Our clinical GKRS workflow acquires contrast-enhanced high resolution isotropic T1W MR for target delineation and treatment planning, and low resolution (1.5 × 1.5 × 1.5-3.0 mm) T2W MR and other sequences to provide complementary information. Clinical practice of the team over the past few decades have proved the efficacy and efficiency of the imaging protocol. The accuracy of VS segmentation on high resolution (0.5 × 0.5 × 1.0-1.5 mm) T2W MR was lower than that achieved on contrast enhanced T1W MR [20], and the improvement using both T1W and T2W MR was marginal [14]. The recent study examined DL segmentation on T2W MR with an even higher resolution (0.3 × 0.3 × 0.6 mm), and reported a mean DSC of 0.87 [24]. Acquiring such high resolution MR would increase scan time. Current study aimed for automatic segmentation on contrast-enhanced T1W MR, facilitating target contouring for radiotherapy treatment planning.
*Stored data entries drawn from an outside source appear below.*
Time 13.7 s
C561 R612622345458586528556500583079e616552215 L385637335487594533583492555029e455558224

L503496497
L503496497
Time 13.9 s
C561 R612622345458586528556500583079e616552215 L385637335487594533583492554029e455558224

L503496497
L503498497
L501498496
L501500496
Dramatic decreases in the performance of DL-based detection and segmentation of brain metastases occurred at lesion size less than 0.1 cm3 [25]. This study has detected every tested tumor including the smallest volume of 0.03 cm3. The median DSC was 0.90 when VS size was smaller than 0.1 cm3, exhibiting the accuracy of the proposed model for small VS. Better segmentation results were achieved when the tumor size increased. However, outliers manifesting the worst performances occurred in the results. These tumors were post resection or cystic tumor, whose MR intensities and appearance were different (Fig. 5). The cystic region appears high intensity in T2W MRI. Incorporating T2W MRI [15] could be helpful to address the deficiency of the current model. Our future work will improve the model by using multi-parametric MRI including T1W, T2W and others.
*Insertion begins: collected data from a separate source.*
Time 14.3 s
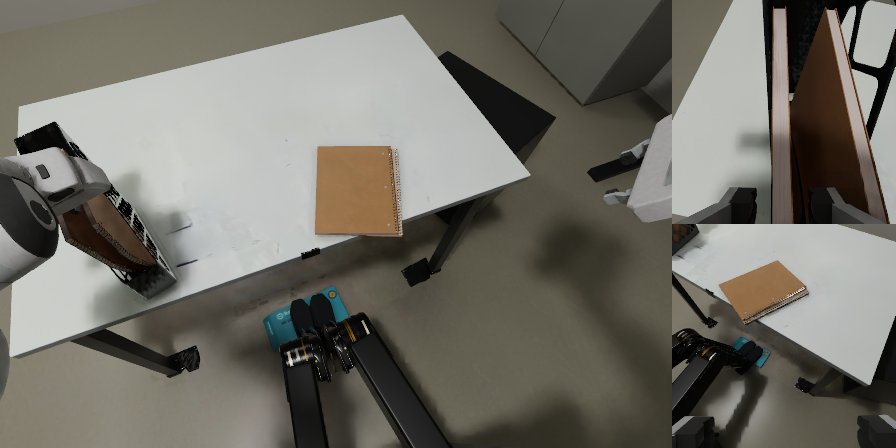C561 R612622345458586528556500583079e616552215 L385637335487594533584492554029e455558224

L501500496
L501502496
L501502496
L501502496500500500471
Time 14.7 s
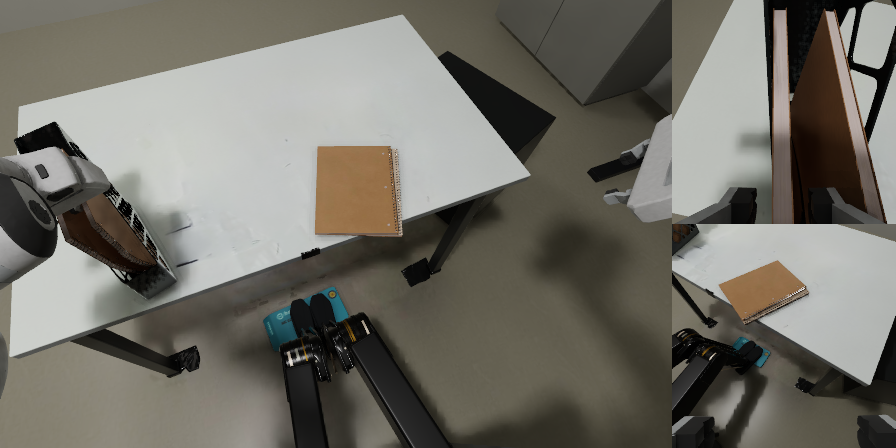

While the current study were developed on a sizeable dataset from two institutions, the DL model is still limited by the data size. The two dataset represent the standard clinical practices of delineating VS for GKRS. They used institution-specific imaging sequences and physician-dependent tumor annotations. Using two independent datasets potentially improves the generalization and robustness of the model. Nevertheless, these were two uniform datasets, consequently, the model need further training and evaluation on MR images acquired differently. Furthermore, using data only prior to treatment is another limitation to this study. Longitudinal change of the tumor volume over time is a decisive factor in management of VS patient post treatment. The size of a VS is currently quantified by the lesion’s maximal extrameatal linear dimension [6], which seems not as reliable or sensitive as the lesion 3D volume measurement [7]. With future study of the model on follow-up MRI, this tool could enable accurate and readily tumor volumetry during the long-term follow-up of patients after treatment.

Conclusions

We developed a CNN model to automatically segment VS on the contrast enhanced T1-weighted MR with isotropic resolutions. The model achieved good performances in VS segmentation and volumetry on a large dataset from two institutions. The proposed method potentially facilitates VS radiosurgery workflow. Future study of the model on follow-up MR will establish a tool to improve long-term management of VS after treatment.